Enfin, pour traverser cette période de volatilité, une approche plus prudente de la gestion financière émerge, incluant un contrôle rigoureux des stocks et une attention particulière portée aux flux de trésorerie et aux marges afin de maintenir la solidité opérationnelle et de préserver les capacités d'investissement futures. Ces mesures illustrent un secteur en pleine transformation, cherchant à défendre sa valeur historique et à transformer la crise en opportunité de renforcer son identité et de construire des bases plus solides pour sa croissance future.

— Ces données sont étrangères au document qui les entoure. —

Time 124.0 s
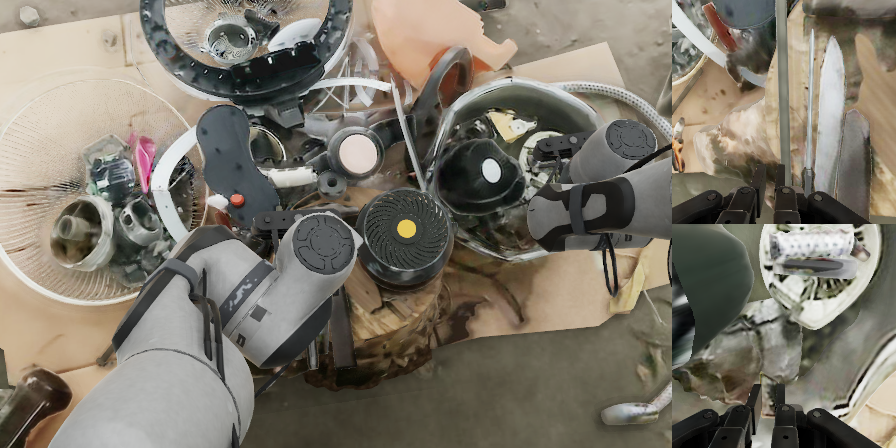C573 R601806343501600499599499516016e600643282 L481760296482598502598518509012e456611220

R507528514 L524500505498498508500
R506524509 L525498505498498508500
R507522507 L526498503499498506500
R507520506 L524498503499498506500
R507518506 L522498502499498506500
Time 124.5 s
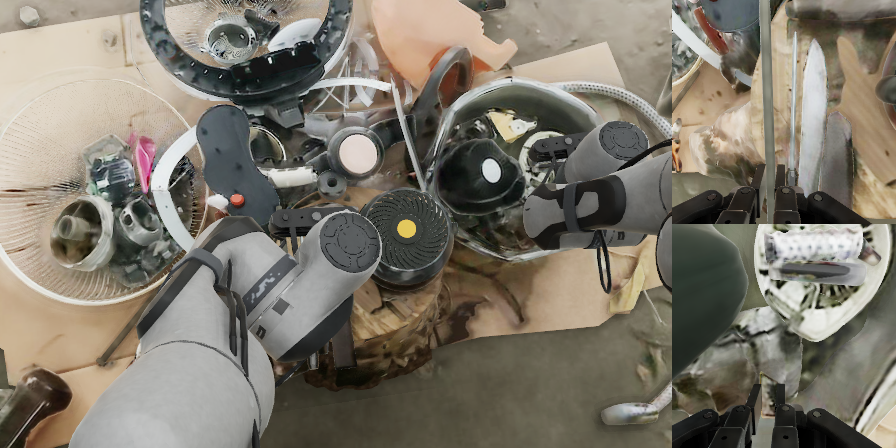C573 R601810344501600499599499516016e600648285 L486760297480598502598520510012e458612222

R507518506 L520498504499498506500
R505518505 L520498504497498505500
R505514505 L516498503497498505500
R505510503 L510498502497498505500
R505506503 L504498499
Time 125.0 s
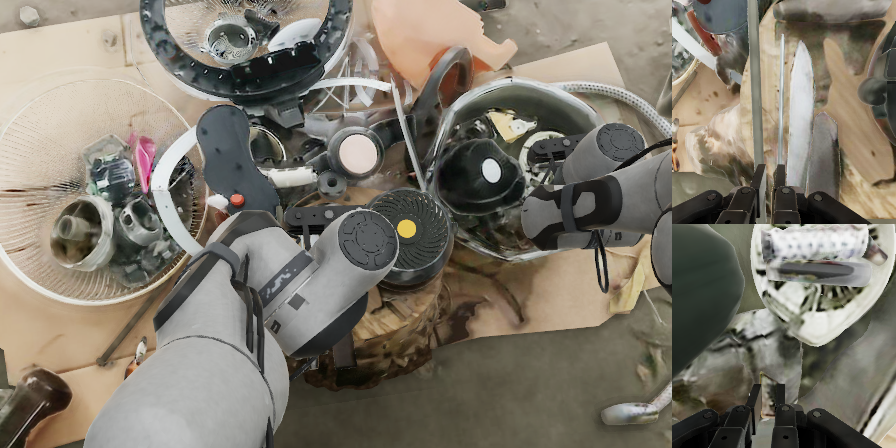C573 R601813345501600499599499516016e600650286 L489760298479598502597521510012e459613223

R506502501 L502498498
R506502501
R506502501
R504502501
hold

Qu'est-ce qui nous attend d'autre ?

Selon les données de Confindustria ModaAu premier semestre 2025, les exportations italiennes de textile et de mode ont totalisé près de 15 milliards d'euros, soit une baisse de 4,1 % par rapport à la même période de l'année précédente. Comme mentionné précédemment concernant le marché du luxe, les performances ont été mitigées. Si certains segments ont montré des signes de résilience, d'autres ont connu un déclin. En particulier, les exportations d'accessoires de mode ont reculé de 6,5 % au cours des deux premiers mois de 2025, atteignant 4,2 milliards d'euros.

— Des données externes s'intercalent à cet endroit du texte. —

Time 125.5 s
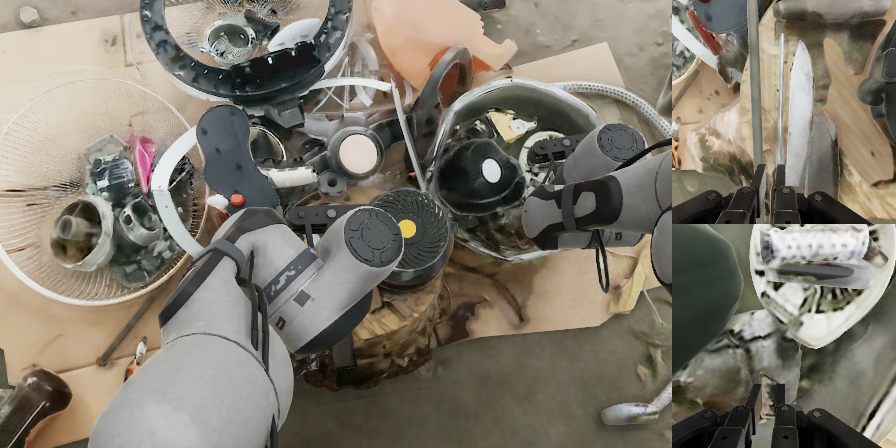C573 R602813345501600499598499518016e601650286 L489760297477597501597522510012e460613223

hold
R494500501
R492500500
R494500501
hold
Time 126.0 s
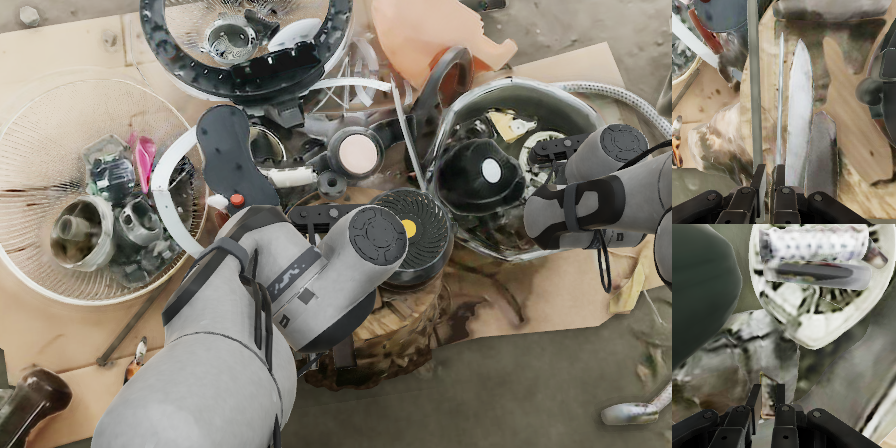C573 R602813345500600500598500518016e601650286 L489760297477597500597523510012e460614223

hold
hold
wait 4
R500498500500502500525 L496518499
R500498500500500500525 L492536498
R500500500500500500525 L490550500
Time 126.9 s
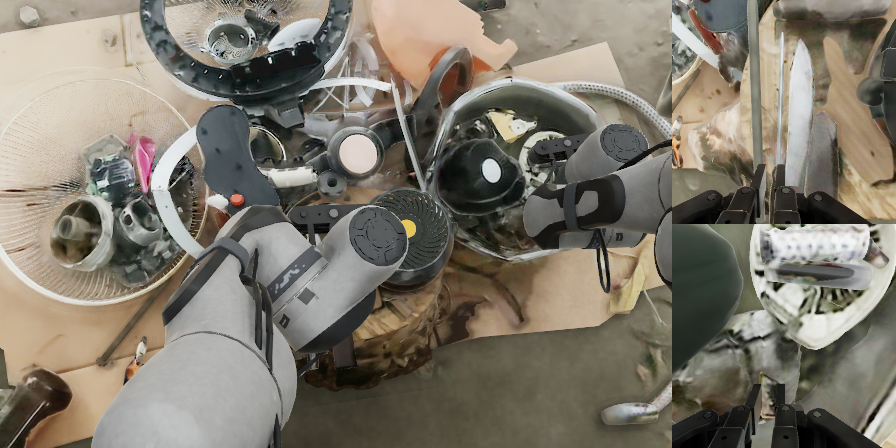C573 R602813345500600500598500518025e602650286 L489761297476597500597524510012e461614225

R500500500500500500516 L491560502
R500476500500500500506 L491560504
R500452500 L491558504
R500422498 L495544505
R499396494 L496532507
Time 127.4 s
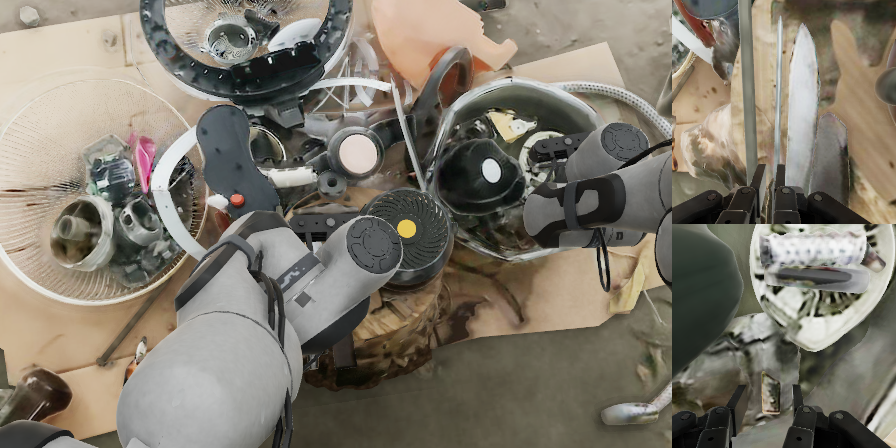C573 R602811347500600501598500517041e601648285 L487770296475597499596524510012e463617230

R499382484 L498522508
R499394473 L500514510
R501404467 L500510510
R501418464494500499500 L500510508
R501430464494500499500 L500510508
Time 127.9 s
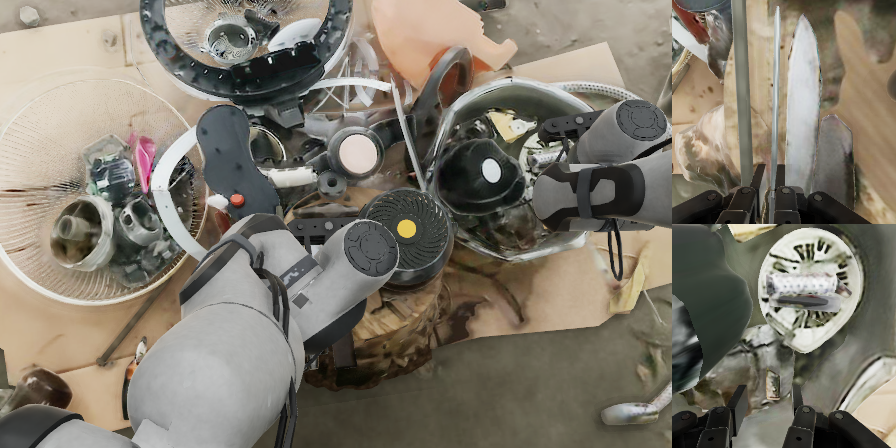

L’avenir du secteur reste donc incertain car les variables qui déterminent sa performance sont nombreuses et, dans une large mesure, échappent au contrôle des acteurs individuels. D'un côté, la rotation constante des directeurs de création est précaire pour les identités de marque et les portefeuilles de produits* ; de l'autre, l'instabilité macroéconomique et géopolitique contraint la finance à revoir constamment ses plans d'investissement. À cela s'ajoutent les évolutions structurelles de la demande des nouvelles générations de clients, davantage axées sur la durabilité et les biens d'occasion, qui rendent le marché moins prévisible. Tant que ces incertitudes ne trouveront pas un équilibre, le secteur continuera de naviguer dans un paysage de transformation et d'incertitude. Nous sommes pratiquement à la croisée des chemins entre transformation et incertitude. Pourtant, c’est précisément dans cette période d’instabilité que de nouvelles opportunités pourraient s’ouvrir et qu’une solution pourrait être trouvée, capable de redonner espoir : ceux qui savent innover judicieusement, renforcer l’identité des marques et comprendre les besoins changeants des consommateurs pourront non seulement surmonter la crise, mais aussi redéfinir le luxe lui-même pour les générations futures.

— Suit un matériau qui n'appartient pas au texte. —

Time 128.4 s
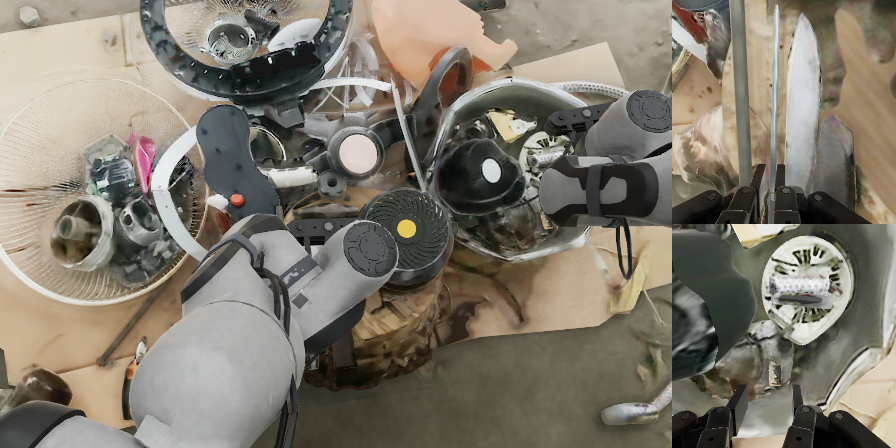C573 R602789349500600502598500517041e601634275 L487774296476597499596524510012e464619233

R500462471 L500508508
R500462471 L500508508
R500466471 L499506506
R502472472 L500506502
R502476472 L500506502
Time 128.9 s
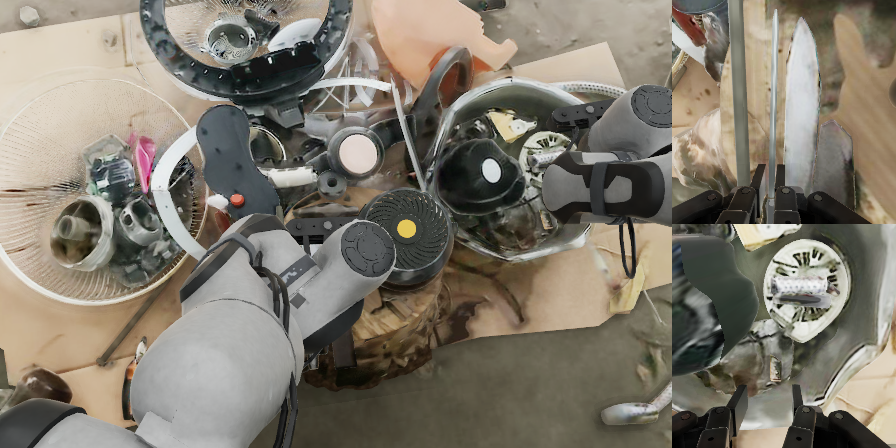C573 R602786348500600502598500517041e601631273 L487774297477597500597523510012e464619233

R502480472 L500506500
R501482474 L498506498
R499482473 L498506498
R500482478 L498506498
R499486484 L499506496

*Le pipeline de vente est un outil stratégique qui permet d’améliorer et de rendre le processus de vente plus efficace.

Il est donc conseillé d’éviter les tentatives de stratégies de marché à haut risque.

Comme le montre l’affaire Cucinelli récemment évoquée, les stratégies économiques contreproductives risquent toujours de compromettre la crédibilité d’une marque et de mettre en péril sa stabilité financière, affaiblissant son image et la confiance des investisseurs, sans parler des consommateurs.